- Born: c. 1644 Martha's Vineyard (Wampanoag: Noepe)
- Disappeared: Coastal waters off Nantucket, Massachusetts, U.S.
- Died: 1665 (aged about 21)
- Other names: Joel Jacoomis, Joell Jacoomis, Joel Iacoomes, Joel Hiacoomb, Joel Iacoombs, J:acoomis, Jacoomis
- Education: Harvard University
- Occupation: Student
- Known for: Attending Harvard
- Father: Hiacoomes

Signature

= Joel Hiacoomes =

Native American student

Joel Hiacoomes (c. 16441665) was a Wampanoag interpreter and one of the first Native American students at Harvard University.

==Life==
Joel Hiacoomes, son of Hiacoomes, the Wampanoag interpreter for missionary Thomas Mayhew, was born into the Wampanoag Tribe on Martha's Vineyard, traditionally Noepe. Joel and his classmate Caleb Cheeshahteaumuck, also a Wampanoag, were taught on the Vineyard by Peter Folger, the maternal grandfather to Benjamin Franklin. The two went on to attend Elijah Corlett's grammar school in Cambridge in around 1657. In 1661 they both entered Harvard's Indian College. Joel Hiacoomes and Caleb Cheeshahteaumuck were both set to graduate from Harvard in 1665; however, only Caleb received his degree.

==Harvard and death==
Joel Hiacoomes was set to be named Harvard valedictorian, but died before graduation in a shipwreck, after robbers pounced on the shipwreck survivors. The boat Joel sailed on was found wrecked on the shores of Nantucket Island.

== Legacy ==
In the time that Joel attended Harvard, two weeks of oral exams in Greek and Latin were a requirement for graduation, in addition to attending the commencement ceremony. Therefore, due to his untimely death, Joel never received his Harvard diploma. Harvard rectified this in 2011 when, almost 350 years after Joel Hiacoomes was scheduled to graduate, Harvard University presented members of the Wampanoag community with a special posthumous degree for him alongside Tiffany Smalley, the first Wampanoag to graduate from Harvard College since Caleb.
In response to the posthumous ceremony in 2011, Cheryl Andrews-Maltais, the chairwoman of the Wampanoag Tribe of Gay Head (Aquinnah), said:
 "We are delighted that this posthumous degree is being awarded to our own Joel Iacoomes since he was from our island community, it means a great deal to us to see his extraordinary achievement recognized alongside his fellow tribe member, Caleb Cheeshahteaumuck, the first Indian to graduate from Harvard."

While at Harvard, Joel used John Amos Comenius's Janua Linguarum Reserata as a textbook. The Harvard College Library copy of the first edition of the Janua Linguarum has Joel's signature twice as a borrower.

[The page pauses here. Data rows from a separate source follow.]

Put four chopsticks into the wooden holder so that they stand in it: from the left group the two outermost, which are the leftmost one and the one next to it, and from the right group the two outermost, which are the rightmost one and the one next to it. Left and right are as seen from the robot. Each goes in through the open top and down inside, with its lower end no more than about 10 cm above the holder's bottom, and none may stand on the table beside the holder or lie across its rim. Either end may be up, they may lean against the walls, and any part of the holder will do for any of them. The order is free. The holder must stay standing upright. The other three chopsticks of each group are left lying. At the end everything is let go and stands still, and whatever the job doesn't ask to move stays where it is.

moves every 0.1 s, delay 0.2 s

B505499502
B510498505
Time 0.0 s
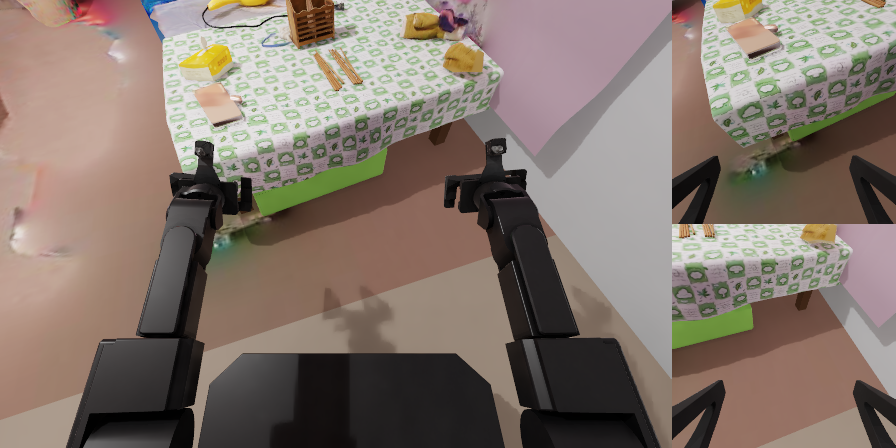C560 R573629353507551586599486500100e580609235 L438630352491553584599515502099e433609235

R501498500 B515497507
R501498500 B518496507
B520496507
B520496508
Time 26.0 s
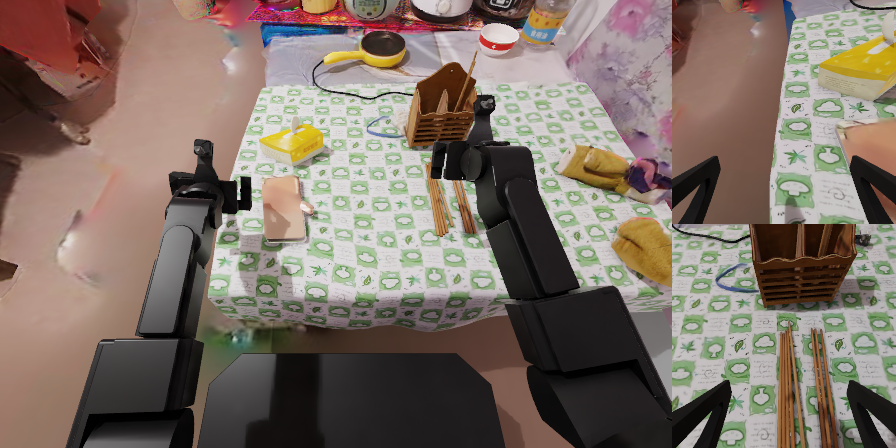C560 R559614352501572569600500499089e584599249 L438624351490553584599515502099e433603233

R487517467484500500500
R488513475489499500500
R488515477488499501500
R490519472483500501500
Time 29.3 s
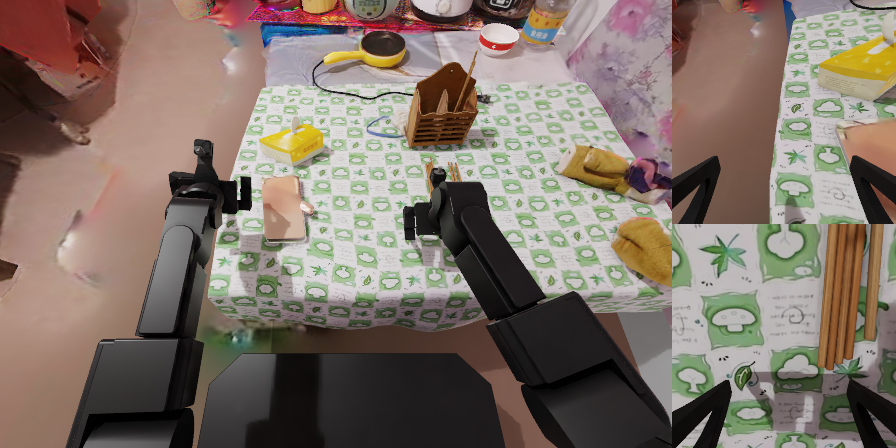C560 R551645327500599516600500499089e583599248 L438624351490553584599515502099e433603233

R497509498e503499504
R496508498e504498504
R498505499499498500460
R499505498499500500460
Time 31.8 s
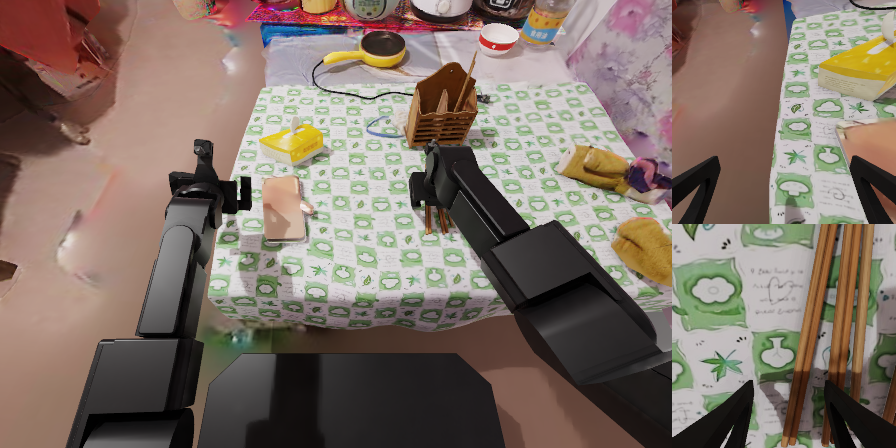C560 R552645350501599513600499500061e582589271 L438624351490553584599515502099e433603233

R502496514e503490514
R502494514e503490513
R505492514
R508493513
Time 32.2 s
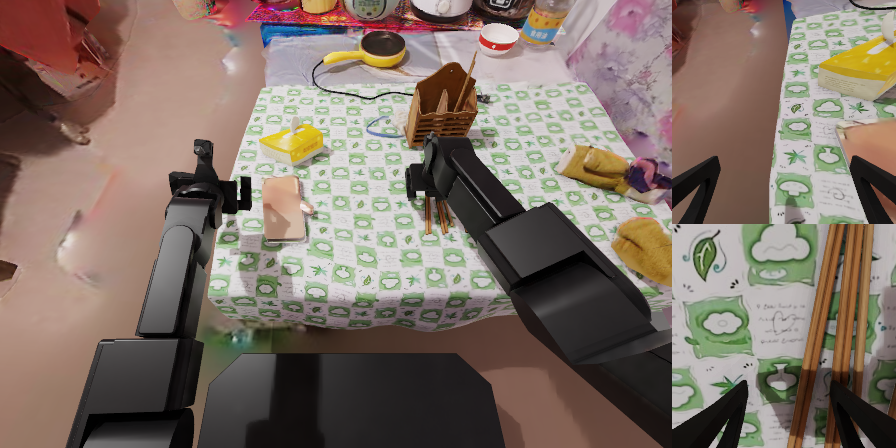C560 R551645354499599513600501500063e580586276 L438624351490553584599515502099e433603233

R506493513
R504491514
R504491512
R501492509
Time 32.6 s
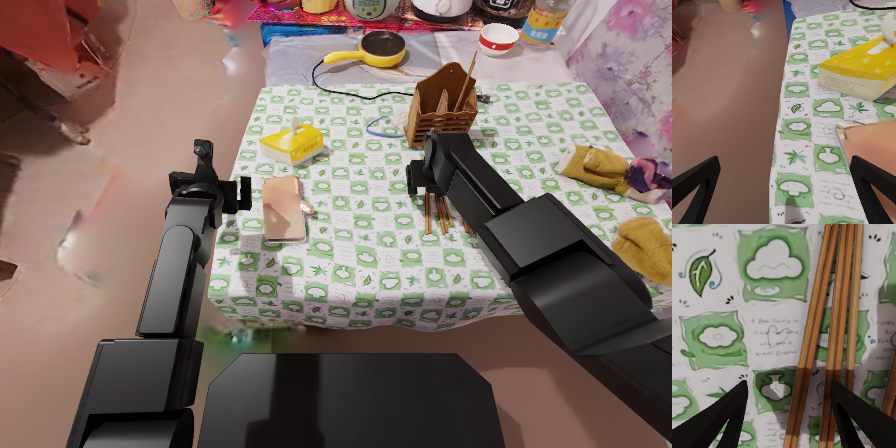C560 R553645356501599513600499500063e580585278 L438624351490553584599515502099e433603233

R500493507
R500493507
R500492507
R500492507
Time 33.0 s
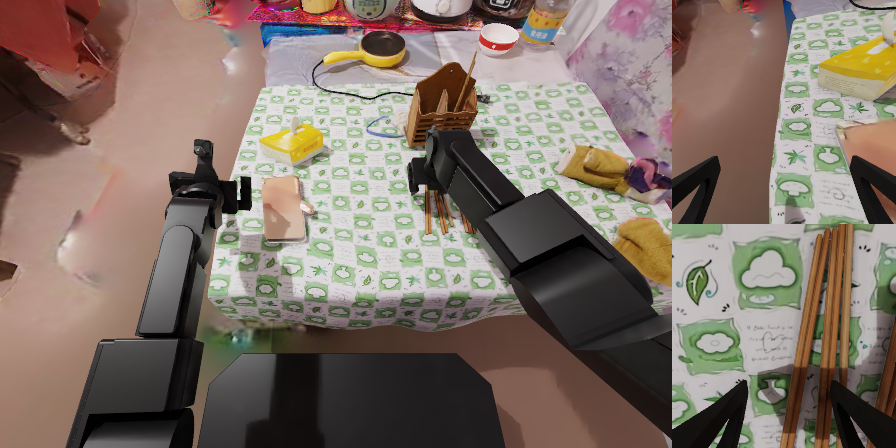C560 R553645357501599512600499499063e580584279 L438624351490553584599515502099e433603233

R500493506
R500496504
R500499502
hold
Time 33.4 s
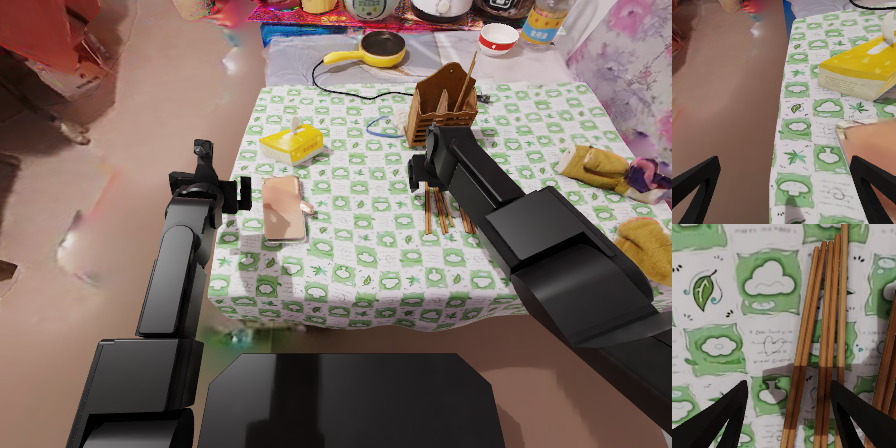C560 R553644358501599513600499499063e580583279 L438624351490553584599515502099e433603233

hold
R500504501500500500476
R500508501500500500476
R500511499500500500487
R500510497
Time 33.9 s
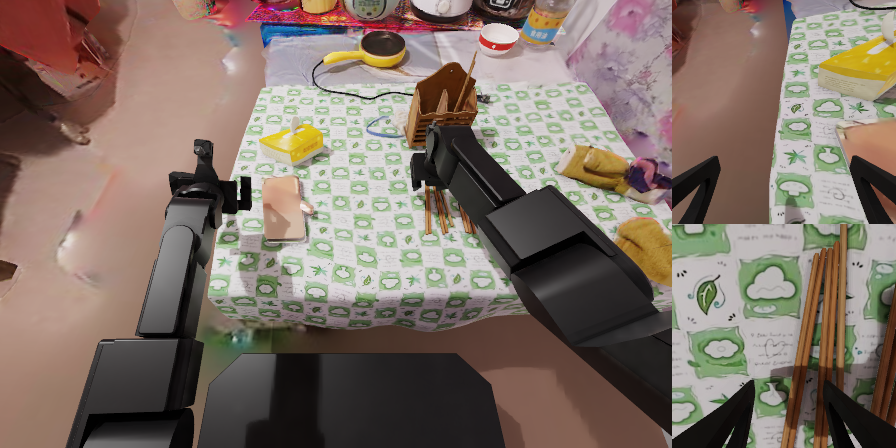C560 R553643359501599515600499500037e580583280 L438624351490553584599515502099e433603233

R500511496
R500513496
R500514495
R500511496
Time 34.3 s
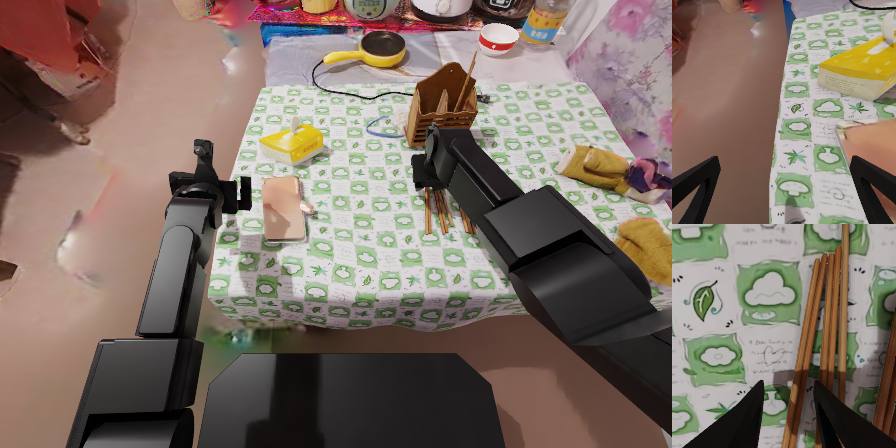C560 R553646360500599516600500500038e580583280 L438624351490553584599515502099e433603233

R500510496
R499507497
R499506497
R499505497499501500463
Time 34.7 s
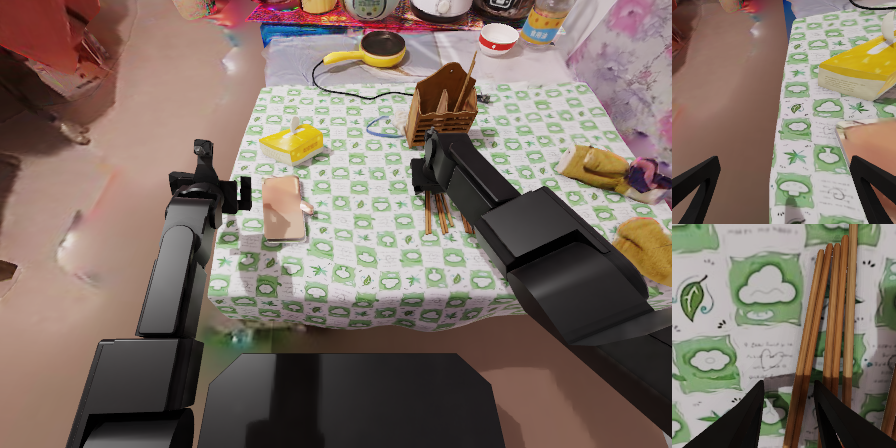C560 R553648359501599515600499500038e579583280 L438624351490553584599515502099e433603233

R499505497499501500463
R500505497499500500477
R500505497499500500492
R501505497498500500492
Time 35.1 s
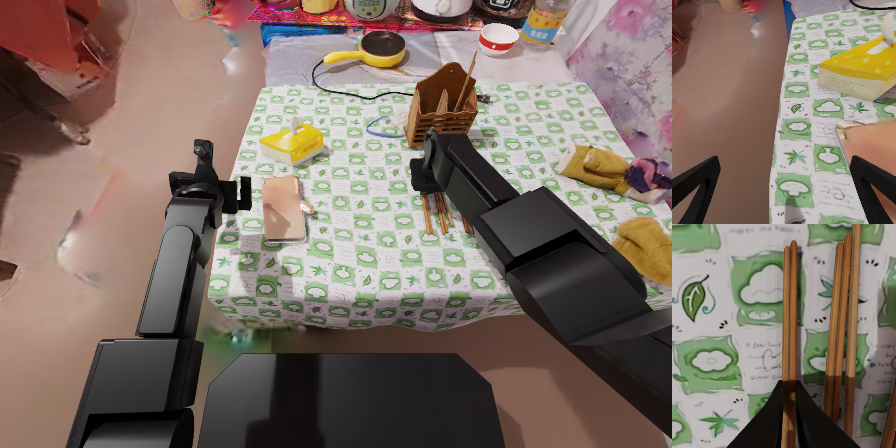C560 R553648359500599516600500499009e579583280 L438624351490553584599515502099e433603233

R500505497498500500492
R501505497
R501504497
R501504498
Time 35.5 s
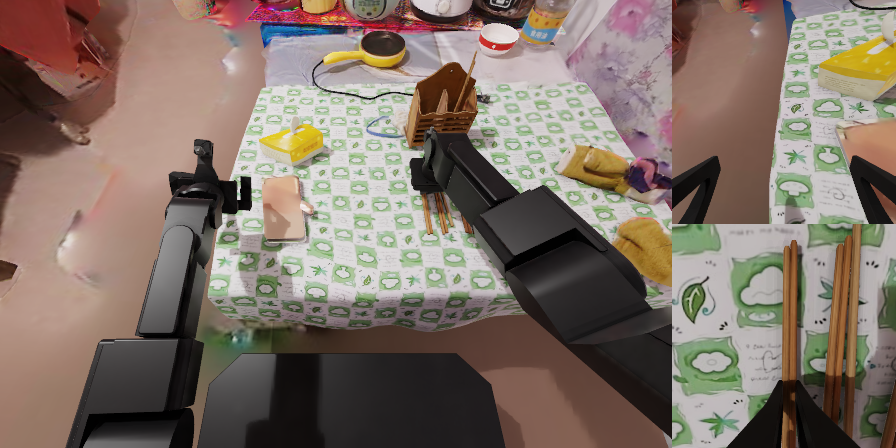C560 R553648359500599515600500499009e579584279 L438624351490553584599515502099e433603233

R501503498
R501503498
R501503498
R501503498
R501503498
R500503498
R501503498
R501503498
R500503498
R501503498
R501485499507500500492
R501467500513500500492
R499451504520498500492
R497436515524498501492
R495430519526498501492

In 1674, Daniel Gookin, writing about American Indians in New England, described Joel and Caleb Cheeshahteaumuck as "hopeful young men, especially Joel, being so ripe in learning, that he should, within a few months, have taken his first degree of bachelor of art in the college." Gookin, further elaborating, explained how Joel "was a good scholar and a pious man, as I judge. I knew him well; for he lived and was taught in the same town where I dwell. I observed him for several years, after he was grown to years of discretion, to be not only a diligent student, but an attentive hearer of God’s word; diligently writing the sermons, and frequenting lectures; grave and sober in his conversation."

Hiacoomes and Cheeshahteaumuck are portrayed in Geraldine Brooks' book of historical fiction Caleb's Crossing.

Alternative spellings of Joel's last name are: Jacoomis, Iacoomes, Iacoombs, J:acoomis, and Jacoomis.